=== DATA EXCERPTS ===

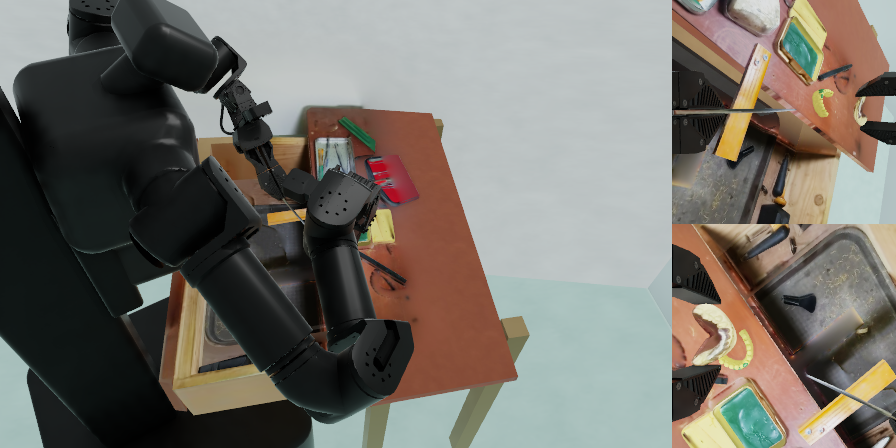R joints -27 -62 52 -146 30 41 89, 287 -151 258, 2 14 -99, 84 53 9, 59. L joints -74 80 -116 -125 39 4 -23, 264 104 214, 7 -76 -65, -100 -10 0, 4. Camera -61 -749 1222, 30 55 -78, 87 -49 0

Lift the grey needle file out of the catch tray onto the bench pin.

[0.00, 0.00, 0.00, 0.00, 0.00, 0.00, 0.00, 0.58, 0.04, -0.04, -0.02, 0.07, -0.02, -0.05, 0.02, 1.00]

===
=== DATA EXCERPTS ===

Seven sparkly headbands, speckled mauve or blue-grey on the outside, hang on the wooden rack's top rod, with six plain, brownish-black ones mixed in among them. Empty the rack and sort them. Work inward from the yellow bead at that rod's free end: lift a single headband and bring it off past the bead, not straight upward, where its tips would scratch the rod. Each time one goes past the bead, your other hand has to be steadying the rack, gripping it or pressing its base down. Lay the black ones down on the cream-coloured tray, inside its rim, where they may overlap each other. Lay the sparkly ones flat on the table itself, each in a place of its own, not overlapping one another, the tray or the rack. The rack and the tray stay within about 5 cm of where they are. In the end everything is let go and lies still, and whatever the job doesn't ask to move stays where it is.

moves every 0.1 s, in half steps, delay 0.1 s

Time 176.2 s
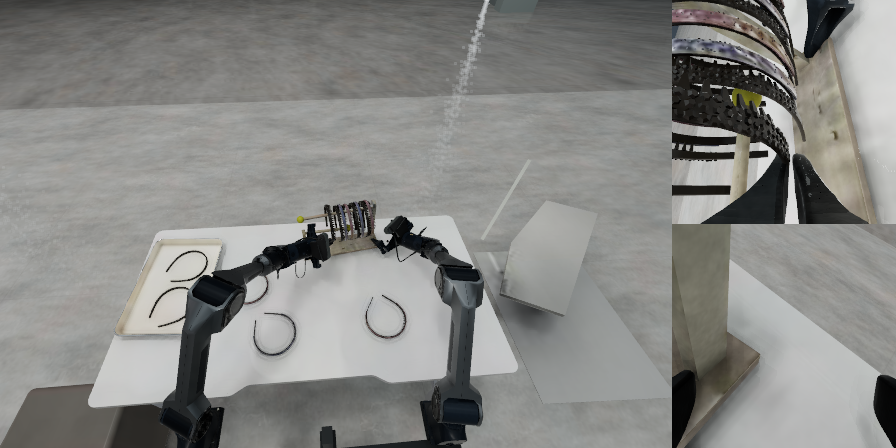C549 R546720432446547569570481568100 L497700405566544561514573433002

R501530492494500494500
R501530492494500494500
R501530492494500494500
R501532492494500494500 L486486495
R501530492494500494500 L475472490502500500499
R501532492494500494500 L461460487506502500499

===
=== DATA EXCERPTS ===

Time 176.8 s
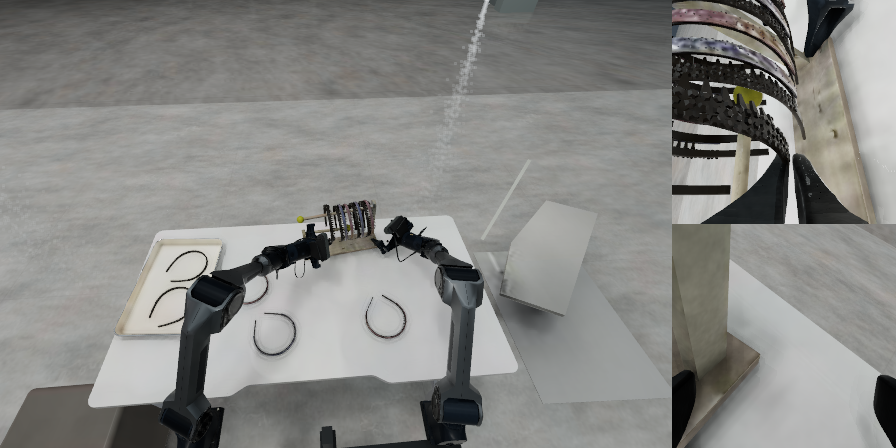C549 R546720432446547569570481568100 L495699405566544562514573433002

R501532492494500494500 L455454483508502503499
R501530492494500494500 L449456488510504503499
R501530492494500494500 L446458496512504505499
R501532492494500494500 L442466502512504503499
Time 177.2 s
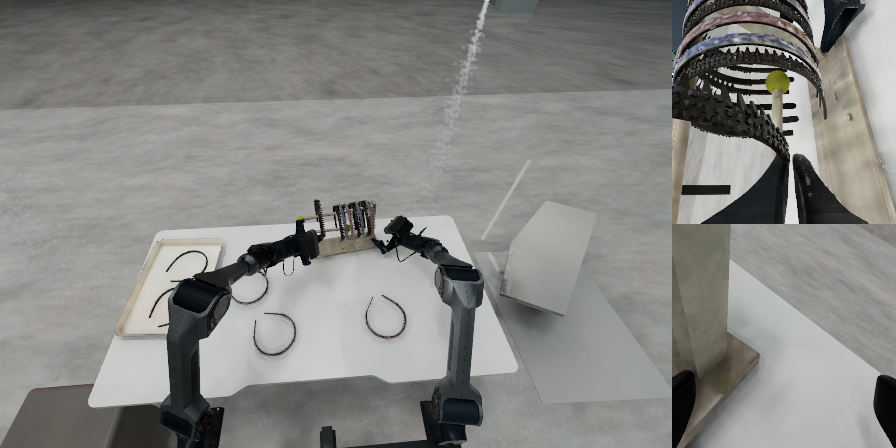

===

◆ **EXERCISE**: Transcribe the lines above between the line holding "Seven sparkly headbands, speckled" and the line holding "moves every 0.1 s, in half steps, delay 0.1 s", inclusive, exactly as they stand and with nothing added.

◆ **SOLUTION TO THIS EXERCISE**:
Seven sparkly headbands, speckled mauve or blue-grey on the outside, hang on the wooden rack's top rod, with six plain, brownish-black ones mixed in among them. Empty the rack and sort them. Work inward from the yellow bead at that rod's free end: lift a single headband and bring it off past the bead, not straight upward, where its tips would scratch the rod. Each time one goes past the bead, your other hand has to be steadying the rack, gripping it or pressing its base down. Lay the black ones down on the cream-coloured tray, inside its rim, where they may overlap each other. Lay the sparkly ones flat on the table itself, each in a place of its own, not overlapping one another, the tray or the rack. The rack and the tray stay within about 5 cm of where they are. In the end everything is let go and lies still, and whatever the job doesn't ask to move stays where it is.

moves every 0.1 s, in half steps, delay 0.1 s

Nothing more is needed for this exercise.